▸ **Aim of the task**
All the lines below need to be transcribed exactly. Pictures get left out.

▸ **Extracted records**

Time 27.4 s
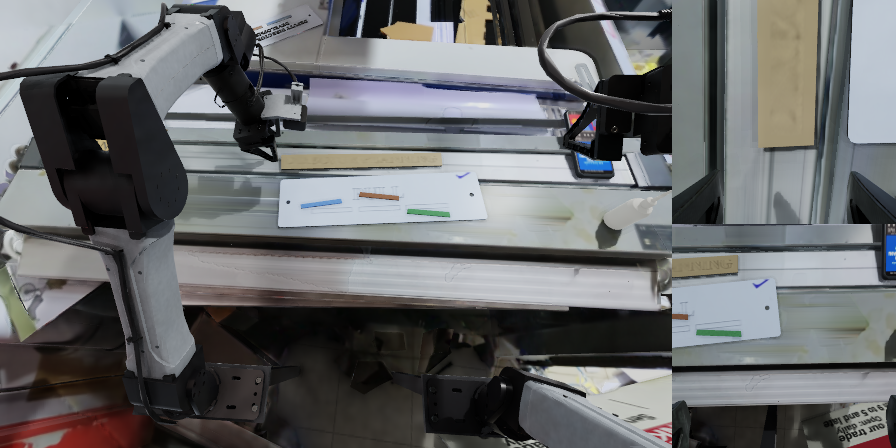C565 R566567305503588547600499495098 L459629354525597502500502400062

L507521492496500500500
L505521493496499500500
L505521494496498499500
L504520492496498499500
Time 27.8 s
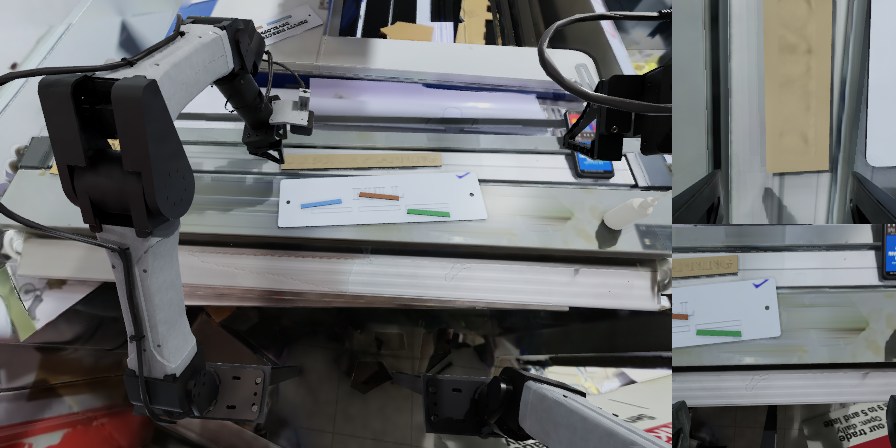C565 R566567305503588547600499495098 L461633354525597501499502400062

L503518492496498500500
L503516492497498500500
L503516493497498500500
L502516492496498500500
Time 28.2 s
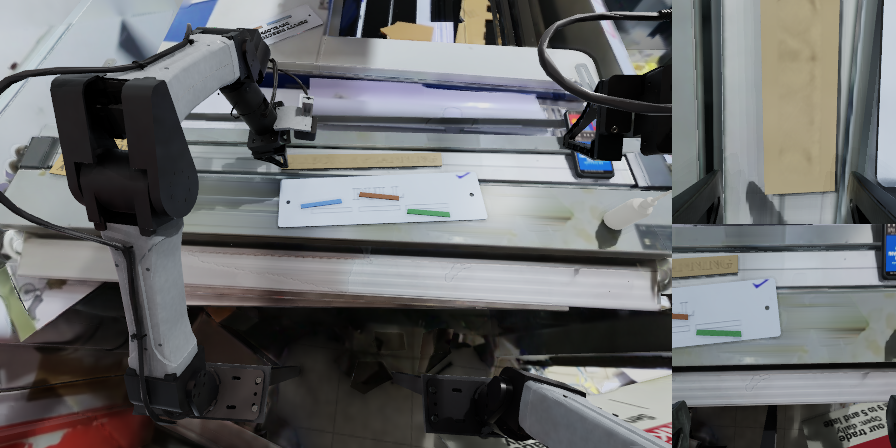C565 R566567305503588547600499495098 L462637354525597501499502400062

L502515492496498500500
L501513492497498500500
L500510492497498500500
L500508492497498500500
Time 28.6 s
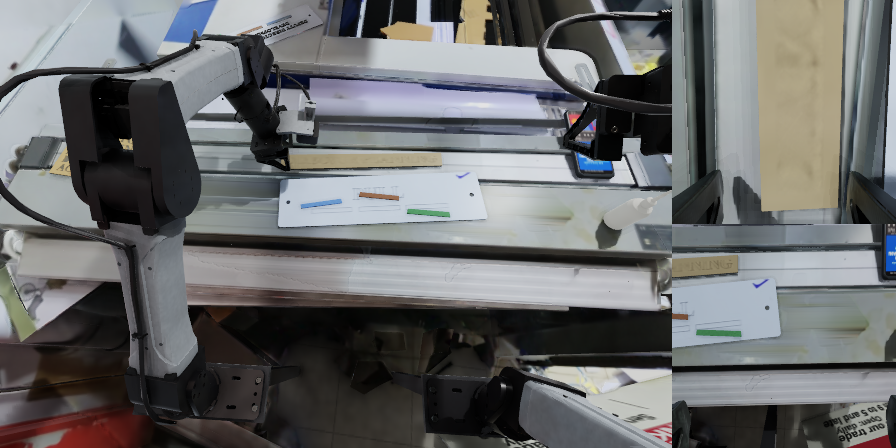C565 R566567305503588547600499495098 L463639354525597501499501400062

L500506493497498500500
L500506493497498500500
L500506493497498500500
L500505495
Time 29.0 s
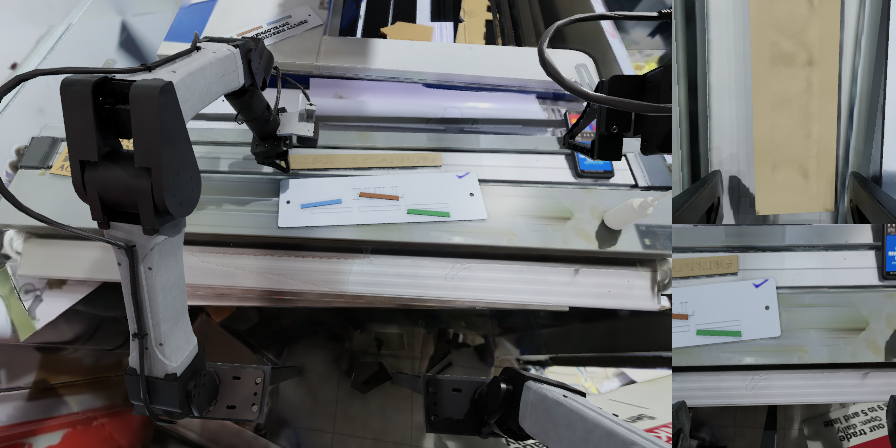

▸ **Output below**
Time 27.4 s
C565 R566567305503588547600499495098 L459629354525597502500502400062

L507521492496500500500
L505521493496499500500
L505521494496498499500
L504520492496498499500
Time 27.8 s
C565 R566567305503588547600499495098 L461633354525597501499502400062

L503518492496498500500
L503516492497498500500
L503516493497498500500
L502516492496498500500
Time 28.2 s
C565 R566567305503588547600499495098 L462637354525597501499502400062

L502515492496498500500
L501513492497498500500
L500510492497498500500
L500508492497498500500
Time 28.6 s
C565 R566567305503588547600499495098 L463639354525597501499501400062

L500506493497498500500
L500506493497498500500
L500506493497498500500
L500505495
Time 29.0 s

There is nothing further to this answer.